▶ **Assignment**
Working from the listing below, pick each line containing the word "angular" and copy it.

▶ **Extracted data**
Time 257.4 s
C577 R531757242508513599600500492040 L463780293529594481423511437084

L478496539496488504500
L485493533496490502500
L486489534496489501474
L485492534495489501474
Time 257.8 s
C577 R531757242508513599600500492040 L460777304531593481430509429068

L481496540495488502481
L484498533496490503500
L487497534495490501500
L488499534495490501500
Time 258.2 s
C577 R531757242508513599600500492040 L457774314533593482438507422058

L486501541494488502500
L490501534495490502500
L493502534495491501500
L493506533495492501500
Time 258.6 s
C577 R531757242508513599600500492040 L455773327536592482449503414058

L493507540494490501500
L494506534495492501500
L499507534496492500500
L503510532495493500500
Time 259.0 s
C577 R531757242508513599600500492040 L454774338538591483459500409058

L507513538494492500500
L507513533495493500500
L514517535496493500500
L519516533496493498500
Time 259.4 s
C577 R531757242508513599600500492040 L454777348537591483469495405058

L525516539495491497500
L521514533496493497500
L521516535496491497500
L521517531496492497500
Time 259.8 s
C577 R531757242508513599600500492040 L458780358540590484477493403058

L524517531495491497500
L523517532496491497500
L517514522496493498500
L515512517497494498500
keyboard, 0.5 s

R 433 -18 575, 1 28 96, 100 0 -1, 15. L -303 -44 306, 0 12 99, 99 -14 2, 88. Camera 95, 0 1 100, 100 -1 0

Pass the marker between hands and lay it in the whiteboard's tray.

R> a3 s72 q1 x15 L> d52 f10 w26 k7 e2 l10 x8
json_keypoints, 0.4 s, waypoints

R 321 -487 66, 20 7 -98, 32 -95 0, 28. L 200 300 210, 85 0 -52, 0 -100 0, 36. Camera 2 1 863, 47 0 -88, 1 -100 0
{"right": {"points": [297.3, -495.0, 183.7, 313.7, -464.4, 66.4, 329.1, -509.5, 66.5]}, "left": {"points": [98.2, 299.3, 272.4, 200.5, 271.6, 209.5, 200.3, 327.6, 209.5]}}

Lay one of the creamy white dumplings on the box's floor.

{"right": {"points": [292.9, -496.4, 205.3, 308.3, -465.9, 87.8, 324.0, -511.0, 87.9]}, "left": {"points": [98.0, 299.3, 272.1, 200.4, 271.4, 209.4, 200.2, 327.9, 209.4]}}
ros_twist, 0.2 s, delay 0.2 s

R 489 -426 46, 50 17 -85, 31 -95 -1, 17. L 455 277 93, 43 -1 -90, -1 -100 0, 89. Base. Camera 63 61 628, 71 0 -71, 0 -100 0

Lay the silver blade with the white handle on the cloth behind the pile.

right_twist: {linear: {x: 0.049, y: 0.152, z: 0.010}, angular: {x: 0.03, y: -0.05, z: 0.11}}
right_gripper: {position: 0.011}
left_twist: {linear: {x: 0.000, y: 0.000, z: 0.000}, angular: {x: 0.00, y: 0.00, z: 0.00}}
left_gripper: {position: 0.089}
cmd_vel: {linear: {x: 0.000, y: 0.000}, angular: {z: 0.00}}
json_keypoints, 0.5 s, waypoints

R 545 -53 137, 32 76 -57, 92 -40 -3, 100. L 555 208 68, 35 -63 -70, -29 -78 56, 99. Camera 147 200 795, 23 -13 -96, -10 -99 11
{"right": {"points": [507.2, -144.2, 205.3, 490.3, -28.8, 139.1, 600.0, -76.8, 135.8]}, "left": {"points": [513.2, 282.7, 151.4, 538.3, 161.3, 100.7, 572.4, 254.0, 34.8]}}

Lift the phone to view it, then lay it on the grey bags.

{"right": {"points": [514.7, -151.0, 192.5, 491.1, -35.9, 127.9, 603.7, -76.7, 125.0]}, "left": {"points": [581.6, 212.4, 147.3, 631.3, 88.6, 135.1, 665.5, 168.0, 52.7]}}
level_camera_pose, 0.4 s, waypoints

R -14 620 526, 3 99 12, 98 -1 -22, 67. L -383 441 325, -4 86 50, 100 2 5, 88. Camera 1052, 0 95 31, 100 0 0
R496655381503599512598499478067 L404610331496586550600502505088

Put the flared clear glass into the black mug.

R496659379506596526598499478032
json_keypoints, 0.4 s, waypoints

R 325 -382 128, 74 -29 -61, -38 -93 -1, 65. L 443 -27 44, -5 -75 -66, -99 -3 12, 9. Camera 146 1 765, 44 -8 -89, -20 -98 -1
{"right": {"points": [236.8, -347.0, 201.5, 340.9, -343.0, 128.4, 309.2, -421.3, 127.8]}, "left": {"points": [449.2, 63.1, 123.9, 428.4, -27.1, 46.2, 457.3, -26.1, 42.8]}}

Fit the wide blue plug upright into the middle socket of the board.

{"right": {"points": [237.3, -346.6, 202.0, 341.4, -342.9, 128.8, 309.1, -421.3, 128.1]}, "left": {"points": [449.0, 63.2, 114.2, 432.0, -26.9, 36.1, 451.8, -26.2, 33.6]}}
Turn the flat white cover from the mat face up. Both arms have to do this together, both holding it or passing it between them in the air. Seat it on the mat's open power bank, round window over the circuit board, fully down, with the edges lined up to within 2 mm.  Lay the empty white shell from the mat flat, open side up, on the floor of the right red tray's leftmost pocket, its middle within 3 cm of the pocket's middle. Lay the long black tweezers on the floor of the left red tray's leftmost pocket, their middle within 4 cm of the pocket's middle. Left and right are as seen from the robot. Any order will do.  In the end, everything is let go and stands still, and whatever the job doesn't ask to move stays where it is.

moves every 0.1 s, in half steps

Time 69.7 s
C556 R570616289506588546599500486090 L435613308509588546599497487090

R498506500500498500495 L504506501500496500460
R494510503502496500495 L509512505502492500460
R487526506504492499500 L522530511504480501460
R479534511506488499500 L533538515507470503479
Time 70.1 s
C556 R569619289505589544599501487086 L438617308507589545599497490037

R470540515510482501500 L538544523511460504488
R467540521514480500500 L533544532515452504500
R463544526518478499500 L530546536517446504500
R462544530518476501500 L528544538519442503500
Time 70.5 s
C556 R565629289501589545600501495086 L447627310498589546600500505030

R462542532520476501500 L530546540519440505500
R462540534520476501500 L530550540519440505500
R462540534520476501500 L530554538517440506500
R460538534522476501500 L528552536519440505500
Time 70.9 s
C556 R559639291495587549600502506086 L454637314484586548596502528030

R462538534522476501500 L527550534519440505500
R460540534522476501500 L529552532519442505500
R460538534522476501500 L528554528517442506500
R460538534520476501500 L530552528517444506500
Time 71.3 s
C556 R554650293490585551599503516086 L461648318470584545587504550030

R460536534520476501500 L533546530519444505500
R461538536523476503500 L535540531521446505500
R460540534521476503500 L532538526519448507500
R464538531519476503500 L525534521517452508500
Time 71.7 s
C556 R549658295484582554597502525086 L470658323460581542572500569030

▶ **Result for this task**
right_twist: {linear: {x: 0.049, y: 0.152, z: 0.010}, angular: {x: 0.03, y: -0.05, z: 0.11}}
left_twist: {linear: {x: 0.000, y: 0.000, z: 0.000}, angular: {x: 0.00, y: 0.00, z: 0.00}}
cmd_vel: {linear: {x: 0.000, y: 0.000}, angular: {z: 0.00}}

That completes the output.